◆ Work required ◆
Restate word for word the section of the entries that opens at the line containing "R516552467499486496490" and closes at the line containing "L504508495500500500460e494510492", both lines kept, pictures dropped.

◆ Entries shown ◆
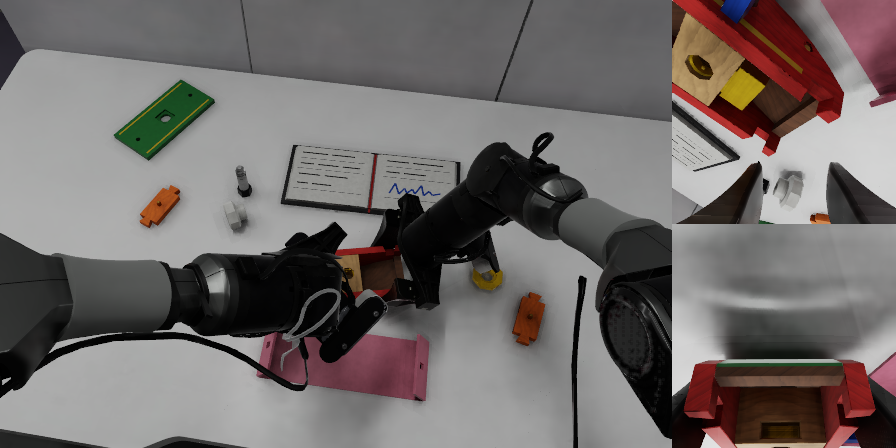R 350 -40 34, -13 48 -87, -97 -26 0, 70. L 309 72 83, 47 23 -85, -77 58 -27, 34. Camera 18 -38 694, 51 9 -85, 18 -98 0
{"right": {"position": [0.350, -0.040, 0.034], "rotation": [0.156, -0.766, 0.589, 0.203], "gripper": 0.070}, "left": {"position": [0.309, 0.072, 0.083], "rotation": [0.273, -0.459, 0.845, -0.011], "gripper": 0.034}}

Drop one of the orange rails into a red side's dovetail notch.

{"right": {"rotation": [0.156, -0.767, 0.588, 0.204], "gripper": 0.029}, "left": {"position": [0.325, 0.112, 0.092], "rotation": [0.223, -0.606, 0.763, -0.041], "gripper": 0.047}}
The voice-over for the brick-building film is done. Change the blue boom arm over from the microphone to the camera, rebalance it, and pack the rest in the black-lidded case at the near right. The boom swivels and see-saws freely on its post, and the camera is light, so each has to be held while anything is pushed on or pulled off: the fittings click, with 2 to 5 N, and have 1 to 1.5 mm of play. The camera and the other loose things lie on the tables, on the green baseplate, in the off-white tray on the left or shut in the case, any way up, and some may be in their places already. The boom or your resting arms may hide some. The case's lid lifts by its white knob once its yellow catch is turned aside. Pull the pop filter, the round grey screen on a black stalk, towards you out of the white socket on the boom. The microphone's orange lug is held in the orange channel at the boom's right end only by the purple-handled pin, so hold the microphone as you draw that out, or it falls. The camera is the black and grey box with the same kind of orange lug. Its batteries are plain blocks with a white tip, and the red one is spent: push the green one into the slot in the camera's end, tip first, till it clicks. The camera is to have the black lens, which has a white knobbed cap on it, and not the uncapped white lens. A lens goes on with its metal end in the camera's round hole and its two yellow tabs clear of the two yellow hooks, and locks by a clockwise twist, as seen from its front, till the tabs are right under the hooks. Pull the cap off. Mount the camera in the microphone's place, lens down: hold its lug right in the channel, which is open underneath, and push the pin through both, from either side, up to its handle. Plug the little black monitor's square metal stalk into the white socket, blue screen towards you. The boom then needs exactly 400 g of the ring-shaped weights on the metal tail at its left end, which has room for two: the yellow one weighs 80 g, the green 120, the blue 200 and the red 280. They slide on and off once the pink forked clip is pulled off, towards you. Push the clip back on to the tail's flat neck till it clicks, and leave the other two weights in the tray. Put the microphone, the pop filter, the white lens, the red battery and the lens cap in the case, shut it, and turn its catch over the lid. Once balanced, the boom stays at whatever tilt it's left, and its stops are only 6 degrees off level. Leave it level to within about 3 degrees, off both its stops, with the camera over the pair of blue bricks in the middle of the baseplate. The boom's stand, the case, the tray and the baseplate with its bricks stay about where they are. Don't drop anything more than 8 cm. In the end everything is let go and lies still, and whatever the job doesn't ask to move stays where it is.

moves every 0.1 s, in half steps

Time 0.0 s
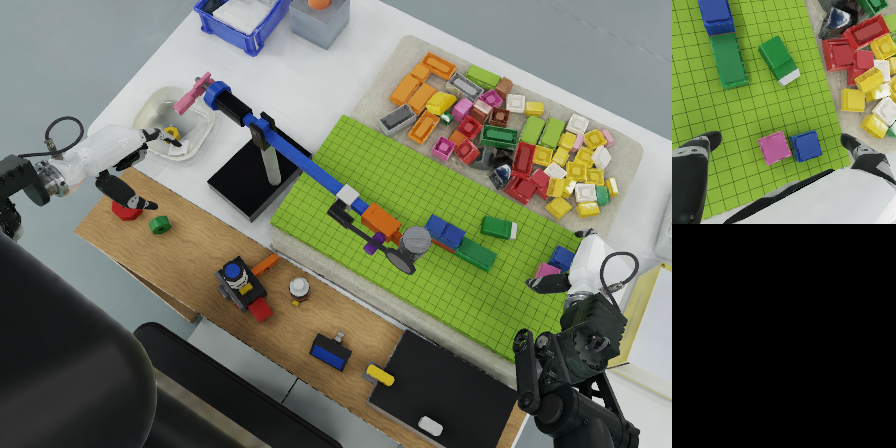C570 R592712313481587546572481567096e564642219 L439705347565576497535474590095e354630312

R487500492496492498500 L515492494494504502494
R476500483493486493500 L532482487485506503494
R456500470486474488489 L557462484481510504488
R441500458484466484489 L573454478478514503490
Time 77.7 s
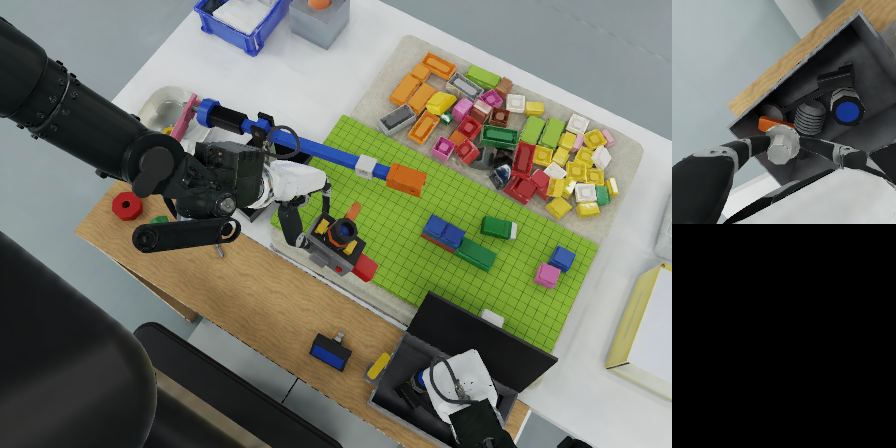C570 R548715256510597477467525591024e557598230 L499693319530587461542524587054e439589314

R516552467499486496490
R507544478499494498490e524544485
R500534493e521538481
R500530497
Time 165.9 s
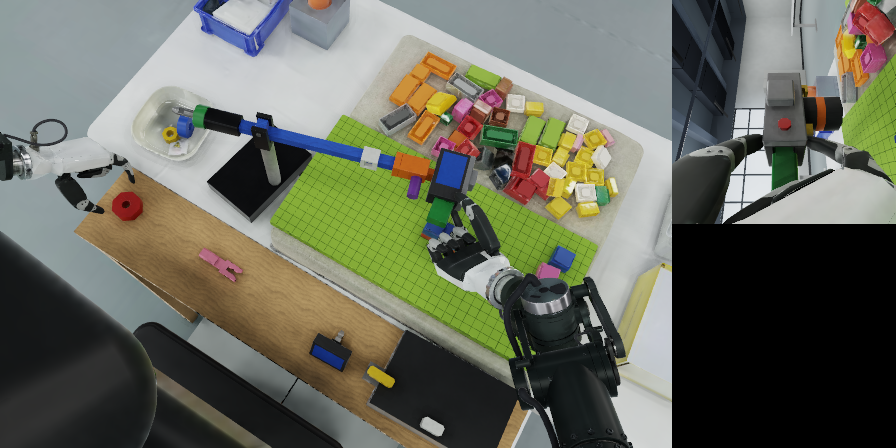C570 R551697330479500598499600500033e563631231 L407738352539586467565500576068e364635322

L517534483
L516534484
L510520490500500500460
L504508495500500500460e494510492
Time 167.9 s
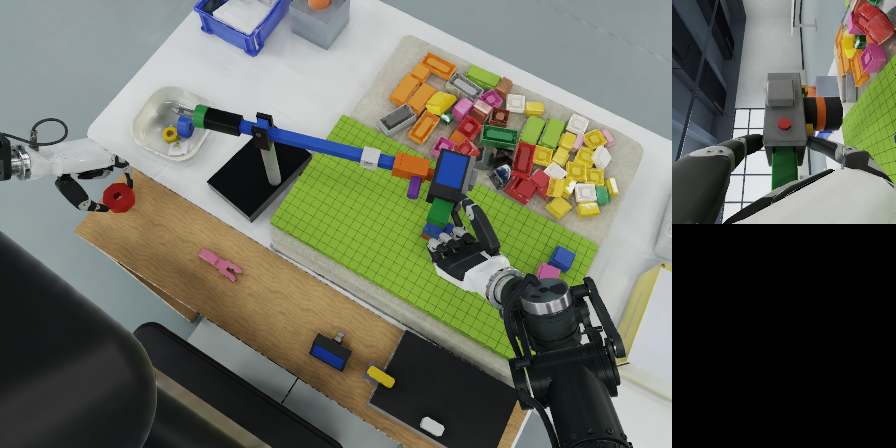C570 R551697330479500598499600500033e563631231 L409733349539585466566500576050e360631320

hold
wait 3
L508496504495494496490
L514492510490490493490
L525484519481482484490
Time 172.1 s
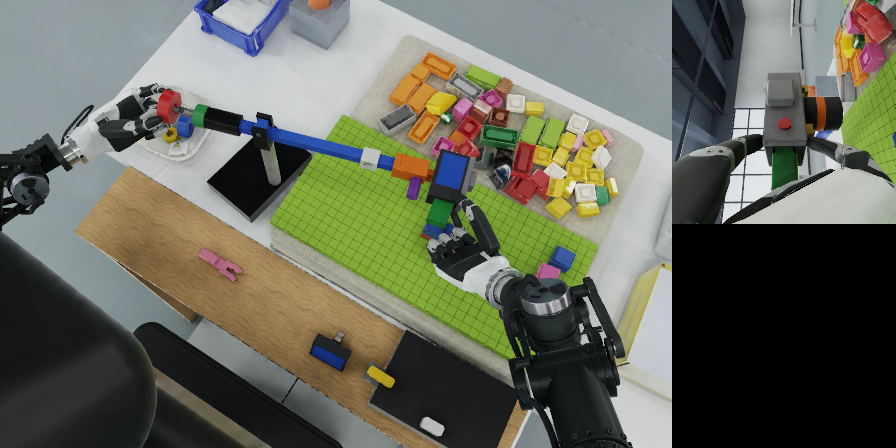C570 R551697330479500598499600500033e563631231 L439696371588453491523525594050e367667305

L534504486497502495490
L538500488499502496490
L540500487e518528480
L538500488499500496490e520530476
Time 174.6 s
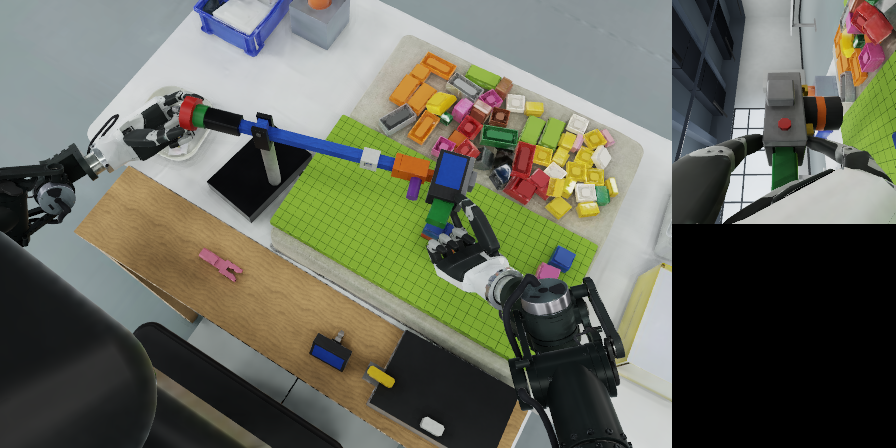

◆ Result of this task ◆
R516552467499486496490
R507544478499494498490e524544485
R500534493e521538481
R500530497
Time 165.9 s
C570 R551697330479500598499600500033e563631231 L407738352539586467565500576068e364635322

L517534483
L516534484
L510520490500500500460
L504508495500500500460e494510492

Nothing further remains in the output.